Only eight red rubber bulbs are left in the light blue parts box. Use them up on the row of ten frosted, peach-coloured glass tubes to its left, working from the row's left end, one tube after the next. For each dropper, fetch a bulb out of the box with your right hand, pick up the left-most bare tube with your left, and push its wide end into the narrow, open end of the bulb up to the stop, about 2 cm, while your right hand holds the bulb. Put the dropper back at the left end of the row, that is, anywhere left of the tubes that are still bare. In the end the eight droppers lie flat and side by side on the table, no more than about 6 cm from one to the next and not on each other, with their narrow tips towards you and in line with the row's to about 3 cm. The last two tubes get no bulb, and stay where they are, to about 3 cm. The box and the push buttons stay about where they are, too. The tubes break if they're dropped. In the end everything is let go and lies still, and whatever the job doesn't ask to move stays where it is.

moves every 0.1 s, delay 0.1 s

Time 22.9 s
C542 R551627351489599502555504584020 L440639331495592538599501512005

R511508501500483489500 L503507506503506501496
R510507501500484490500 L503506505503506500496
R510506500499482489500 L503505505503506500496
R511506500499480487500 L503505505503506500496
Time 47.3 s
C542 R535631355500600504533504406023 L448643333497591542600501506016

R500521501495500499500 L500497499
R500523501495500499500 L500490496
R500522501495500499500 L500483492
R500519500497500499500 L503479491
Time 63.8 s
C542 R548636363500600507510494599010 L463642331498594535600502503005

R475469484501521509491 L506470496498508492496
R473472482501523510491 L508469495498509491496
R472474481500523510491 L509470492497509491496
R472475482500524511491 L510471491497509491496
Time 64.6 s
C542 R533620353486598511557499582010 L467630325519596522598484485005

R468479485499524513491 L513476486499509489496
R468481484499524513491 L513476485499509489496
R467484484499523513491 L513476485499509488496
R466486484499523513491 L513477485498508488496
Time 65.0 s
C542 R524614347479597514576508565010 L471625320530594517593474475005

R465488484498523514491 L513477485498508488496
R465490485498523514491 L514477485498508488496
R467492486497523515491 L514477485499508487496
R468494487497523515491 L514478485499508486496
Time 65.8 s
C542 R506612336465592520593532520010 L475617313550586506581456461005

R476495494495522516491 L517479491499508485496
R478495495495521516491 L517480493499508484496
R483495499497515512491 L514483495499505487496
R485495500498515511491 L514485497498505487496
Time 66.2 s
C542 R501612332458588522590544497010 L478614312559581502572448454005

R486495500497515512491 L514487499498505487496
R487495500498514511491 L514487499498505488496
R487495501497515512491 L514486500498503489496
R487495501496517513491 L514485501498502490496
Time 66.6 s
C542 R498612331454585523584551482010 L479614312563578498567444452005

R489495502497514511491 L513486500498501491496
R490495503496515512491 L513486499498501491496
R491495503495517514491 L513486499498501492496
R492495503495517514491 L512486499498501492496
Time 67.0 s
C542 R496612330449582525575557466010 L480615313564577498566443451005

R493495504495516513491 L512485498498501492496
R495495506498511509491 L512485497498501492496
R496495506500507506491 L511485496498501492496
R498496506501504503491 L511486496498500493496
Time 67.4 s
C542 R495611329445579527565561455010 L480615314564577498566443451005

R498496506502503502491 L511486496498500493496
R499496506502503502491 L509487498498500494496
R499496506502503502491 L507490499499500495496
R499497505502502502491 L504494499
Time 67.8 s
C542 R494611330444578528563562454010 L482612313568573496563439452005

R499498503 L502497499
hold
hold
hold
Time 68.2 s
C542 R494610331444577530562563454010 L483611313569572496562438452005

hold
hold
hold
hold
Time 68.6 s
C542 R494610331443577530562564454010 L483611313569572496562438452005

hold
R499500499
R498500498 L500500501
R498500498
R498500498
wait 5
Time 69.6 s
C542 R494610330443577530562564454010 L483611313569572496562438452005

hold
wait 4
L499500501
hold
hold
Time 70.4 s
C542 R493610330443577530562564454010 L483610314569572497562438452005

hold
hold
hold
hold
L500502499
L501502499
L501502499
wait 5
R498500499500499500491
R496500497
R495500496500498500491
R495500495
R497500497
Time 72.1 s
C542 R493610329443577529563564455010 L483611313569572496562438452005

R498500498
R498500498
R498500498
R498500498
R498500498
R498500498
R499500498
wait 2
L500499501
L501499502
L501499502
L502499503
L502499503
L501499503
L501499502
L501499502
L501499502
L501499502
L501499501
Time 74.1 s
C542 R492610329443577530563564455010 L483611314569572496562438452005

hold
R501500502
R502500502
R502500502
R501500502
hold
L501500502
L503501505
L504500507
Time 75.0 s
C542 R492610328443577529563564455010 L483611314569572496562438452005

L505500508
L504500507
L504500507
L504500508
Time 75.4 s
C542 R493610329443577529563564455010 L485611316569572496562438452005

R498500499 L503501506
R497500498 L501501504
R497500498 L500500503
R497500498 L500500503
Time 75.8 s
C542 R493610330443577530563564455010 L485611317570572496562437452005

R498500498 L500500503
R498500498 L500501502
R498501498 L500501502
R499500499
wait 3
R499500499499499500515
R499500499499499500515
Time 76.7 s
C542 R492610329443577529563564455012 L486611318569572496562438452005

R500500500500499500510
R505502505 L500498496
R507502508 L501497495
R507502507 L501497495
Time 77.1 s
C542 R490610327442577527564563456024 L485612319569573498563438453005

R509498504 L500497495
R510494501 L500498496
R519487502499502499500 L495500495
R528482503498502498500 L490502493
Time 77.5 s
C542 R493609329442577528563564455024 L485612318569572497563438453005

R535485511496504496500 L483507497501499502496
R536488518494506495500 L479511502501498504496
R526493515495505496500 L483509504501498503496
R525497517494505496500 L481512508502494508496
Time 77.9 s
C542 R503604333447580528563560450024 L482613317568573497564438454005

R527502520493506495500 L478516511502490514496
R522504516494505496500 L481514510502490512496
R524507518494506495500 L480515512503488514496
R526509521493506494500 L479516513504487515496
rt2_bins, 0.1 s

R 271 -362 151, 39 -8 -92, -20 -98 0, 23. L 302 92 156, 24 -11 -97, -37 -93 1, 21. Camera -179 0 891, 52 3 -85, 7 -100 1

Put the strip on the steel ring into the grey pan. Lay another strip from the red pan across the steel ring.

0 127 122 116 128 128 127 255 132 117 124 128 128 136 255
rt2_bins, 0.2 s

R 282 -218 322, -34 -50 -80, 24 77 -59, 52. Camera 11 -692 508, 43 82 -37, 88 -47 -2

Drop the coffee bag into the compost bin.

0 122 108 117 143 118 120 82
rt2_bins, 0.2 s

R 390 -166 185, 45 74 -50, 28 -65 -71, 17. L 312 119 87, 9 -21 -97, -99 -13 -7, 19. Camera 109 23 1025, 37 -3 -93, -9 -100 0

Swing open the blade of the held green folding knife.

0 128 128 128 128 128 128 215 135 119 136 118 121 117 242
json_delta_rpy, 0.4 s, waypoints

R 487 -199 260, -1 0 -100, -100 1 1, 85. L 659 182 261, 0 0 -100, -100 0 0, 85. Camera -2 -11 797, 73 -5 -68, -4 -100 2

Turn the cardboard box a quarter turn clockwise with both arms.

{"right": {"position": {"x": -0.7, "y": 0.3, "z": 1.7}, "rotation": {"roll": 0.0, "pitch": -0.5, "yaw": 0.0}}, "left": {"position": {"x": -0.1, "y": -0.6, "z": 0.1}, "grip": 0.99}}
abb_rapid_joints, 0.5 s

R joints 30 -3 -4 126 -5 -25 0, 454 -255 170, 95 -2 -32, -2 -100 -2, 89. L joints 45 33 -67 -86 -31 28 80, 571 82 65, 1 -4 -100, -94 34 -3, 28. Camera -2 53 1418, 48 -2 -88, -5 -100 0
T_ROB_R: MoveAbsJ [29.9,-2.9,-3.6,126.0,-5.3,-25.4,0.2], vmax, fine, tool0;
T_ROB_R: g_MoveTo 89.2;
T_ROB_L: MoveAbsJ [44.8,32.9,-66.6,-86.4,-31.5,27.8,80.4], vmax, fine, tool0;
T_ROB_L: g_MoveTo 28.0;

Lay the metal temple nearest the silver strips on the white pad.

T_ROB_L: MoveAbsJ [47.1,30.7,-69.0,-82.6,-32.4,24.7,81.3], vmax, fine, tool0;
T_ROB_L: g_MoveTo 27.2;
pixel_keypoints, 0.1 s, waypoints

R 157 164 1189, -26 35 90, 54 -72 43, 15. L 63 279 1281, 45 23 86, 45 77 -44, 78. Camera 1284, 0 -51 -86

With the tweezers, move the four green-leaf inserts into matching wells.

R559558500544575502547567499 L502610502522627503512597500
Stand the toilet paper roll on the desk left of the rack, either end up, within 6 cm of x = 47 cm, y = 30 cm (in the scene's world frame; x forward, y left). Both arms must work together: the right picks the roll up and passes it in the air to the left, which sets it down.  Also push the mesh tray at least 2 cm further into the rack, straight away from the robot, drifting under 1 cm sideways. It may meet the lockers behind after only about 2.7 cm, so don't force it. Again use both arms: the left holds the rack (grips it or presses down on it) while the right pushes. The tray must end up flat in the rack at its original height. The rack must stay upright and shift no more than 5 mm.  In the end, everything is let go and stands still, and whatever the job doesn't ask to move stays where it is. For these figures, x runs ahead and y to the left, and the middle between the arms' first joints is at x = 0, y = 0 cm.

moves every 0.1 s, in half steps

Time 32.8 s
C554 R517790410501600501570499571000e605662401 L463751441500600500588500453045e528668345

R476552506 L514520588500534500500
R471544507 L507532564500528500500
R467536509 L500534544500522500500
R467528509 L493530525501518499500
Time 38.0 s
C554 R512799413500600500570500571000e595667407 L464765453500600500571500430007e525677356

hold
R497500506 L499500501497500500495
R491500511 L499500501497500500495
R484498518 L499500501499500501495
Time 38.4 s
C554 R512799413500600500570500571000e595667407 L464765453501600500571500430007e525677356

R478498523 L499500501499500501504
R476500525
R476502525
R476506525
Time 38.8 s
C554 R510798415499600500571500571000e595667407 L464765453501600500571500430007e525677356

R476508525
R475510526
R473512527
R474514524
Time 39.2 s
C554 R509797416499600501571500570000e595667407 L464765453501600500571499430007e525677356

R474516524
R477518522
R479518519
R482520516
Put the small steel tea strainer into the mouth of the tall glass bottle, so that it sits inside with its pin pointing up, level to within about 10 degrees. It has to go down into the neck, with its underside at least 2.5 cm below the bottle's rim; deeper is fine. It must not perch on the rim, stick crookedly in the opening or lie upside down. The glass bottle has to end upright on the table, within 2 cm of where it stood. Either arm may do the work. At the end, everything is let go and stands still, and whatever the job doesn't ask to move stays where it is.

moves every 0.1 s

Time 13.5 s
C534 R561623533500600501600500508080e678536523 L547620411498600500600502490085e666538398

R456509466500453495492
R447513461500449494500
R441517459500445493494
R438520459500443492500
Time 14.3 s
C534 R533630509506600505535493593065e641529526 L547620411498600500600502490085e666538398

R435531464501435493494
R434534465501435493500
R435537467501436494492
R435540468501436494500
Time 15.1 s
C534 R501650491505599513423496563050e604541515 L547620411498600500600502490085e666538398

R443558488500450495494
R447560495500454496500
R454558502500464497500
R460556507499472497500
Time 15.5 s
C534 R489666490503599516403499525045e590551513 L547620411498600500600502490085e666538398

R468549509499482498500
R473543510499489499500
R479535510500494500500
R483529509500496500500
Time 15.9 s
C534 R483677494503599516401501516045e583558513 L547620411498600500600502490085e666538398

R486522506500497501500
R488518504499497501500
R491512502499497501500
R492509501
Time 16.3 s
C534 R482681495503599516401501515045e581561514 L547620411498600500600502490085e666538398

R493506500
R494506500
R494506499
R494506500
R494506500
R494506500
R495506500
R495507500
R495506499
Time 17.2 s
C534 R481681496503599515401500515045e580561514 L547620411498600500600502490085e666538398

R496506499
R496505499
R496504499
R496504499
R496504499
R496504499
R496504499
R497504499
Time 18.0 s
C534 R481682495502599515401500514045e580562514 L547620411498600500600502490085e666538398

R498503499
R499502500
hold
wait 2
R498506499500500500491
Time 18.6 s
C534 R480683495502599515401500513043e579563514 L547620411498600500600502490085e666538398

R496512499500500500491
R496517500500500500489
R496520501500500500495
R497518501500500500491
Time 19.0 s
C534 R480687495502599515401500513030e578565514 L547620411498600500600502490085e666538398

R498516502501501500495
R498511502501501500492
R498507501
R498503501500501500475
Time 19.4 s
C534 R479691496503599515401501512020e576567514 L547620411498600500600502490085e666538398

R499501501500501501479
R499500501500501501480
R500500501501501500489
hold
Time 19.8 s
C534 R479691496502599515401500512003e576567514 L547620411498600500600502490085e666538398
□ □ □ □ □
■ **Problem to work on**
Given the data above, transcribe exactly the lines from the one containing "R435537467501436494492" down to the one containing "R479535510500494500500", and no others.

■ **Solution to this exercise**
R435537467501436494492
R435540468501436494500
Time 15.1 s
C534 R501650491505599513423496563050e604541515 L547620411498600500600502490085e666538398

R443558488500450495494
R447560495500454496500
R454558502500464497500
R460556507499472497500
Time 15.5 s
C534 R489666490503599516403499525045e590551513 L547620411498600500600502490085e666538398

R468549509499482498500
R473543510499489499500
R479535510500494500500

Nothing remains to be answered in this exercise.